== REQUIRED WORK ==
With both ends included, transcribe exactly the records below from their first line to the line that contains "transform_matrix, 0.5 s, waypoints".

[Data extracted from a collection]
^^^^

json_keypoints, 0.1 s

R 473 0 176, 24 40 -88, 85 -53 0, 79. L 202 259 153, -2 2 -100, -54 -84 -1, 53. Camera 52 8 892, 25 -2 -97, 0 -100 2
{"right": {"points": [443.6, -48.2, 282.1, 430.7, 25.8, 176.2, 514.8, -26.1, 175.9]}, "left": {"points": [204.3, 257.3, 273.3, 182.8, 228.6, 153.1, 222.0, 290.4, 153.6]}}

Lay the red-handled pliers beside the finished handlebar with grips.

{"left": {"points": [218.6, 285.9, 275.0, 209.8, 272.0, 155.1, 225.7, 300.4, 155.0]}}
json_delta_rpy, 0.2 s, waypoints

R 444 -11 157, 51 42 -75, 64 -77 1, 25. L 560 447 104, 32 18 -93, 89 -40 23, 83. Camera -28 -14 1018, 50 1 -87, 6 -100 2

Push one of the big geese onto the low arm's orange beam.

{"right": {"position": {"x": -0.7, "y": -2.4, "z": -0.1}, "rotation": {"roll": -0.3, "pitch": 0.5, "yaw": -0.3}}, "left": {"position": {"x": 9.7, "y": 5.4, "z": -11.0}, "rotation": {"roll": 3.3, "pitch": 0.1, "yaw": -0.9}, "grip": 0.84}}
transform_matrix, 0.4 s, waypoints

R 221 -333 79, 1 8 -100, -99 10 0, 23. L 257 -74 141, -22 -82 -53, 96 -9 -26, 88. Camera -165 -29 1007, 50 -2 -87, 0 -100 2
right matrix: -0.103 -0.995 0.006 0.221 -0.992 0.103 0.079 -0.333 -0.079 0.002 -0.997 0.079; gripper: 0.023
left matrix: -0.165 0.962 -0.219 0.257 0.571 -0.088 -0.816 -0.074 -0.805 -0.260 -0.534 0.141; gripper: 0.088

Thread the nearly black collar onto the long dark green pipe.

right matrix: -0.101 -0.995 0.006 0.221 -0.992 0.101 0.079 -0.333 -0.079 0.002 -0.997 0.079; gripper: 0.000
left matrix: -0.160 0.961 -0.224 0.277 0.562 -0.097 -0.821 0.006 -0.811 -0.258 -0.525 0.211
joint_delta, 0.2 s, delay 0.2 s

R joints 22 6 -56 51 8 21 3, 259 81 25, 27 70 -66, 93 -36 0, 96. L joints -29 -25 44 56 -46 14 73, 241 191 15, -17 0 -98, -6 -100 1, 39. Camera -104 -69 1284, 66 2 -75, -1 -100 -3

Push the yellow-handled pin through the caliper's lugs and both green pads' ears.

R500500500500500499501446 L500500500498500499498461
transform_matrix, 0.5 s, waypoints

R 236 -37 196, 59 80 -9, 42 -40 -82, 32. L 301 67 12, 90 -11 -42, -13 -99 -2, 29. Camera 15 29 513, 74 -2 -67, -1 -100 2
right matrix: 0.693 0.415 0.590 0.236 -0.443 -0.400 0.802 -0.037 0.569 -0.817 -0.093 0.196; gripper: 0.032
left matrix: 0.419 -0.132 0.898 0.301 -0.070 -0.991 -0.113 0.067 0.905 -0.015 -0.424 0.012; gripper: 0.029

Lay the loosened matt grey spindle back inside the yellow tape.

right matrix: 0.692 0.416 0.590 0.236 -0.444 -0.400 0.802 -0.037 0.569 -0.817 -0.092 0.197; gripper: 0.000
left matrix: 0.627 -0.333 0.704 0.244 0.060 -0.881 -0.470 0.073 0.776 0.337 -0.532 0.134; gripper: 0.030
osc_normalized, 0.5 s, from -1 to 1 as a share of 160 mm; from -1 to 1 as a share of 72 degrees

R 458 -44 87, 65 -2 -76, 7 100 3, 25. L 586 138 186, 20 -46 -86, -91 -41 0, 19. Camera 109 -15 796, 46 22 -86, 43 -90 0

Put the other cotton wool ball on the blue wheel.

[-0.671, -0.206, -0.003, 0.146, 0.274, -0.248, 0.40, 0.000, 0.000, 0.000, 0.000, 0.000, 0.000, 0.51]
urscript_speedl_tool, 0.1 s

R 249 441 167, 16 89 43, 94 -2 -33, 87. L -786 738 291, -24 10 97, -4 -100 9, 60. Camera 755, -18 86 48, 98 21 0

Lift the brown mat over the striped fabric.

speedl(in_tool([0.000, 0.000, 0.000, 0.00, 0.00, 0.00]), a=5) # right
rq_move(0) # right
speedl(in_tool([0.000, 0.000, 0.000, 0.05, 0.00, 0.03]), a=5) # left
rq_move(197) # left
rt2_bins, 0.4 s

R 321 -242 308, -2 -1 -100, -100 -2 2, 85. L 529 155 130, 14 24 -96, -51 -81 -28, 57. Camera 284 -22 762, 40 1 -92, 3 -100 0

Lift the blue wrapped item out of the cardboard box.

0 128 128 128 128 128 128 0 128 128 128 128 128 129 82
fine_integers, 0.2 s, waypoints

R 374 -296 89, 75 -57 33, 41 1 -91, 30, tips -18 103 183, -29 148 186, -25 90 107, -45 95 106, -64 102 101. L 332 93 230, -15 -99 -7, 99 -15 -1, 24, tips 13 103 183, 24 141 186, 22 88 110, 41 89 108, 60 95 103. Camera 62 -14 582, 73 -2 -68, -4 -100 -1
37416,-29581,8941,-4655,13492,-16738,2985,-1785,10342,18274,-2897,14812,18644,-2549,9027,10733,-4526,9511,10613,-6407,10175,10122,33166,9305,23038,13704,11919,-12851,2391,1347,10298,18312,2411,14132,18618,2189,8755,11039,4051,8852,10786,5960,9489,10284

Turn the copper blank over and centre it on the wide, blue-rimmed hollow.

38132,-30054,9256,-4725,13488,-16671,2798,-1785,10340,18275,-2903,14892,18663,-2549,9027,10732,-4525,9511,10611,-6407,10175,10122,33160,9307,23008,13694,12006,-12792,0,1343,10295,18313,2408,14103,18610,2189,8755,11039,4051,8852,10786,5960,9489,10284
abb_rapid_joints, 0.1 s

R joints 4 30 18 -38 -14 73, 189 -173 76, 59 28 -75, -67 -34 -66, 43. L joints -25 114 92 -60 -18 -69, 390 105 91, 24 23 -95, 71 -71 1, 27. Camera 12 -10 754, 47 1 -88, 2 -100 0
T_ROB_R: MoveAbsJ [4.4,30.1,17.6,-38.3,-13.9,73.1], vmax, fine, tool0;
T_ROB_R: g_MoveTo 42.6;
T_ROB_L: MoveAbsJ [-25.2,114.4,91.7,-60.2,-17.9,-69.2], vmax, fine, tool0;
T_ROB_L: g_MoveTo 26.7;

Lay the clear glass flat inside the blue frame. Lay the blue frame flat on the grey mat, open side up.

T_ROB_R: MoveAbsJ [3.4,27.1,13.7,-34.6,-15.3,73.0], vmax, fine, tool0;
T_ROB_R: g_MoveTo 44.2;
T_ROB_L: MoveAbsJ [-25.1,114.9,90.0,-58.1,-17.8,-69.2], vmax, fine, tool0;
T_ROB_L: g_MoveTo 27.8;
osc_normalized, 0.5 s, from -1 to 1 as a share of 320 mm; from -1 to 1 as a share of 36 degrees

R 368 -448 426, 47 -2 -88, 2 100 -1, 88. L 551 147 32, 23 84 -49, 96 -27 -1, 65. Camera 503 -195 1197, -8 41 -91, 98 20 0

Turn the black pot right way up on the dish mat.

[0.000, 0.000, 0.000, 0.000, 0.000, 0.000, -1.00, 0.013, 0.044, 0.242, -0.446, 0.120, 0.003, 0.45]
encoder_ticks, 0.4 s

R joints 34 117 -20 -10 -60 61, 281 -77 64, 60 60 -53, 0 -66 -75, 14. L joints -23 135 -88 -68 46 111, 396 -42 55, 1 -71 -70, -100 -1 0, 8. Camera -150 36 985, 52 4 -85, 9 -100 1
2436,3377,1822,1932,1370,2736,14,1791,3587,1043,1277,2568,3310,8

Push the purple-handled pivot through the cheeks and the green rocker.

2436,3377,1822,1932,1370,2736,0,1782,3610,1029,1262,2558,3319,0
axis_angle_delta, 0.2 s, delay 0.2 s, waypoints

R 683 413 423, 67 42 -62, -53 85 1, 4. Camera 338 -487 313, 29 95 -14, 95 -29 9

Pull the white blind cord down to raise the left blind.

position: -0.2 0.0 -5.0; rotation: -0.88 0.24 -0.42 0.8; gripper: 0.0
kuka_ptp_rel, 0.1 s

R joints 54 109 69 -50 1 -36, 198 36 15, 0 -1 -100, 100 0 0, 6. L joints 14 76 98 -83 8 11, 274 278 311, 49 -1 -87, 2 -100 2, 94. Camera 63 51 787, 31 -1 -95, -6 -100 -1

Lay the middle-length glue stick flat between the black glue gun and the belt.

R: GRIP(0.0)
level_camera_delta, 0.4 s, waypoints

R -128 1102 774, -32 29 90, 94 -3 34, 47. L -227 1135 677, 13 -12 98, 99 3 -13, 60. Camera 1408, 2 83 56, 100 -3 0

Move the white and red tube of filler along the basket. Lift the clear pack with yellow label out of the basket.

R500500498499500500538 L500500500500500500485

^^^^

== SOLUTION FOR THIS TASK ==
json_keypoints, 0.1 s

R 473 0 176, 24 40 -88, 85 -53 0, 79. L 202 259 153, -2 2 -100, -54 -84 -1, 53. Camera 52 8 892, 25 -2 -97, 0 -100 2
{"right": {"points": [443.6, -48.2, 282.1, 430.7, 25.8, 176.2, 514.8, -26.1, 175.9]}, "left": {"points": [204.3, 257.3, 273.3, 182.8, 228.6, 153.1, 222.0, 290.4, 153.6]}}

Lay the red-handled pliers beside the finished handlebar with grips.

{"left": {"points": [218.6, 285.9, 275.0, 209.8, 272.0, 155.1, 225.7, 300.4, 155.0]}}
json_delta_rpy, 0.2 s, waypoints

R 444 -11 157, 51 42 -75, 64 -77 1, 25. L 560 447 104, 32 18 -93, 89 -40 23, 83. Camera -28 -14 1018, 50 1 -87, 6 -100 2

Push one of the big geese onto the low arm's orange beam.

{"right": {"position": {"x": -0.7, "y": -2.4, "z": -0.1}, "rotation": {"roll": -0.3, "pitch": 0.5, "yaw": -0.3}}, "left": {"position": {"x": 9.7, "y": 5.4, "z": -11.0}, "rotation": {"roll": 3.3, "pitch": 0.1, "yaw": -0.9}, "grip": 0.84}}
transform_matrix, 0.4 s, waypoints

R 221 -333 79, 1 8 -100, -99 10 0, 23. L 257 -74 141, -22 -82 -53, 96 -9 -26, 88. Camera -165 -29 1007, 50 -2 -87, 0 -100 2
right matrix: -0.103 -0.995 0.006 0.221 -0.992 0.103 0.079 -0.333 -0.079 0.002 -0.997 0.079; gripper: 0.023
left matrix: -0.165 0.962 -0.219 0.257 0.571 -0.088 -0.816 -0.074 -0.805 -0.260 -0.534 0.141; gripper: 0.088

Thread the nearly black collar onto the long dark green pipe.

right matrix: -0.101 -0.995 0.006 0.221 -0.992 0.101 0.079 -0.333 -0.079 0.002 -0.997 0.079; gripper: 0.000
left matrix: -0.160 0.961 -0.224 0.277 0.562 -0.097 -0.821 0.006 -0.811 -0.258 -0.525 0.211
joint_delta, 0.2 s, delay 0.2 s

R joints 22 6 -56 51 8 21 3, 259 81 25, 27 70 -66, 93 -36 0, 96. L joints -29 -25 44 56 -46 14 73, 241 191 15, -17 0 -98, -6 -100 1, 39. Camera -104 -69 1284, 66 2 -75, -1 -100 -3

Push the yellow-handled pin through the caliper's lugs and both green pads' ears.

R500500500500500499501446 L500500500498500499498461
transform_matrix, 0.5 s, waypoints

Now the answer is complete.